Commercial autonomous vehicle programs assume connectivity. A Tesla in autopilot mode is receiving map updates, fleet learning data, and remote diagnostics continuously. When connectivity fails, the system degrades gracefully and asks for human takeover. The denied environment is a failure mode.
For Hivemind, the denied environment is the primary case. This inverts architectural assumptions at every layer:
Perception must be self-contained. No map updates, no sensor fusion from off-platform sources, no IFF confirmation from a network. The onboard sensor suite must be sufficient. This drives investment in radar signal processing, passive RF sensing, and inertial navigation that can maintain accuracy over tactically relevant time horizons without GPS correction.
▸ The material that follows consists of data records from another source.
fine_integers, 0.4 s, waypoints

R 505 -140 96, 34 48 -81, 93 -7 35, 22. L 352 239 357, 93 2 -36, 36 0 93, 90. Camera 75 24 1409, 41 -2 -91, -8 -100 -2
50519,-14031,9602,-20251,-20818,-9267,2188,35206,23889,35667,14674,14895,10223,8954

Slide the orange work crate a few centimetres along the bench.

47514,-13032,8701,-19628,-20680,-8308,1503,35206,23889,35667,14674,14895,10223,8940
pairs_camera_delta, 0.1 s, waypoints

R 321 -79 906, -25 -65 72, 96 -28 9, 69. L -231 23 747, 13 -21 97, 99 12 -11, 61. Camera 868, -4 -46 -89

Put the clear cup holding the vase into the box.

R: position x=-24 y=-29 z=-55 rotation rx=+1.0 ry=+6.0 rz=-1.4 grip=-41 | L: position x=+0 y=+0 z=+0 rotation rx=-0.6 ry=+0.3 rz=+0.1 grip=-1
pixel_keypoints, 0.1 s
Reasoning cannot depend on external intelligence updates. The policy must have encoded, within its trained weights, enough tactical understanding to handle novel adversary behavior without calling home for updated threat libraries. This makes the training environment a critical system—garbage simulation produces brittle behavior that fails against real adversaries.
Coordination without communication. Multi-ship Hivemind operations—the wingman scenario—require aircraft to coordinate with each other without relying on continuous datalink. This implies that each aircraft’s policy must model the expected behavior of its teammates and coordinate through action rather than through explicit message passing. This is emergent coordination from independently learned policies, a research-grade problem that Shield AI is solving under operational constraints.
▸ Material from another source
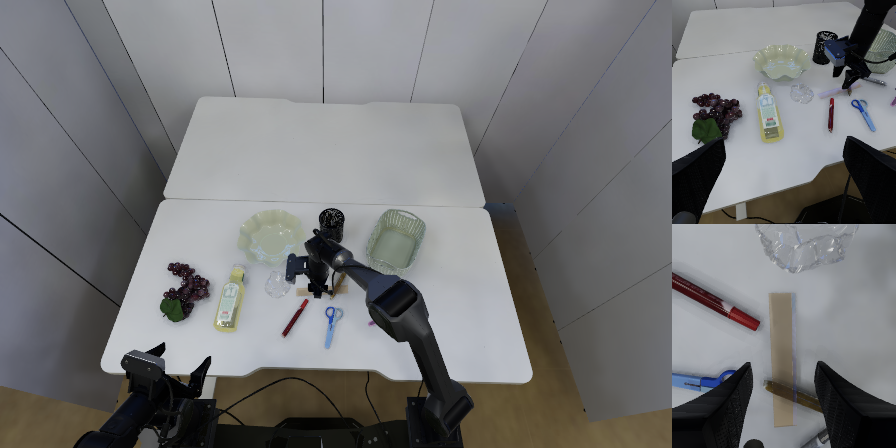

No graceful handoff. In a crewed aircraft with Hivemind as an optional mode, you can design a takeover protocol. In a fully autonomous wingman, the human is not present to take over. The system must either complete the mission or abort safely using only onboard reasoning. There is no external authority to escalate to.
This constraint set produces a system that is genuinely different from everything else flying. It also produces a system that is extraordinarily difficult to test, because the environment you most need to test in—high-fidelity electromagnetic warfare, live contested airspace, actual adversary behavior—is inaccessible during development.
Honest Assessment
Shield AI is doing something technically real. The DARPA ACE results—Hivemind defeating human pilots in controlled air combat scenarios—are not marketing. The V-BAT operations deployed with the U.S. military represent genuine operational use, not a demonstration. The company is on a trajectory toward a credible autonomous wingman capability.
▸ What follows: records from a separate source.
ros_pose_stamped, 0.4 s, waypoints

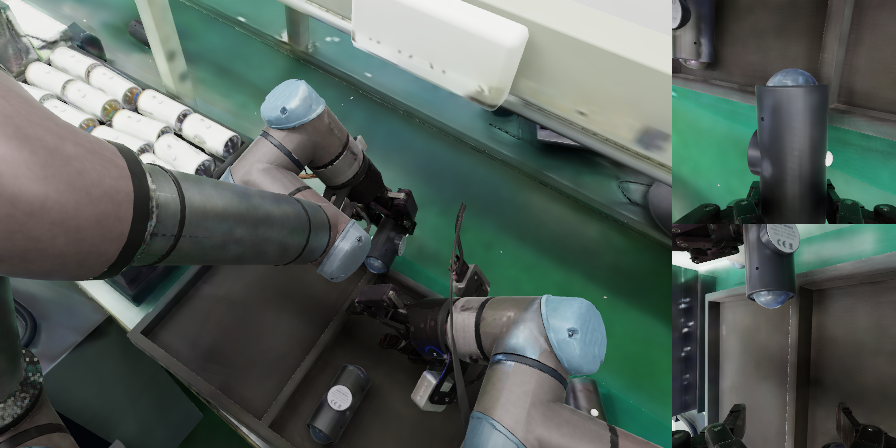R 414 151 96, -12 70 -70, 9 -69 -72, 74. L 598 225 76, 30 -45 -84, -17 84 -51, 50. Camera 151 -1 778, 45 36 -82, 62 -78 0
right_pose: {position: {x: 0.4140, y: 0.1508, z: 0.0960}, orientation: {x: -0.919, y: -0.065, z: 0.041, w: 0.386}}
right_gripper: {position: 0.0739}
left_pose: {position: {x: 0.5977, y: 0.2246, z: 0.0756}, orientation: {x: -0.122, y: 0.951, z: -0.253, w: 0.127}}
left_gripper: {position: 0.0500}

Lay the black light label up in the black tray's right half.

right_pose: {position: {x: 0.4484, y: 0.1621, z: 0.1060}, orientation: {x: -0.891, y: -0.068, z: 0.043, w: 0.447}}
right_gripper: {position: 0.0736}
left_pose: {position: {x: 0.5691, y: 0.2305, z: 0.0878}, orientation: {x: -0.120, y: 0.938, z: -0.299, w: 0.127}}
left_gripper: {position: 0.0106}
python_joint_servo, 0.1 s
The gaps are also real. The certification frameworks that would authorize Hivemind for unrestricted operational use in crewed airspace do not exist yet. The requirements and traceability practices for AI-driven systems are frontier work across the industry, not a solved problem Shield AI is executing against. And the transition from controlled test conditions to genuine adversarial contested environments—where the adversary specifically tries to make your AI behave badly—has not been publicly demonstrated at operational scale.
What Shield AI has done well is to structure its engineering around the hard problem rather than around the comfortable problem. They did not build an autopilot and call it an AI pilot. They did not build a demonstration capability and wait for a customer to define what operational use looks like. They identified the denied-environment constraint as load-bearing and built from there.
That is first-principles engineering. The result is a system that has no obvious precedent to certify against, no clean requirements framework to trace through, and no existing test infrastructure to validate against. It also has no obvious competitor doing the same thing at the same level of technical ambition.
For systems engineers watching from the outside, Shield AI is the clearest current example of what happens when AI stops being a feature and becomes the system. Every legacy practice—requirements documents, V&V plans, traceability matrices, certification standards—has to be reconsidered from the ground up. That is not comfortable. It is exactly where the field needs to go.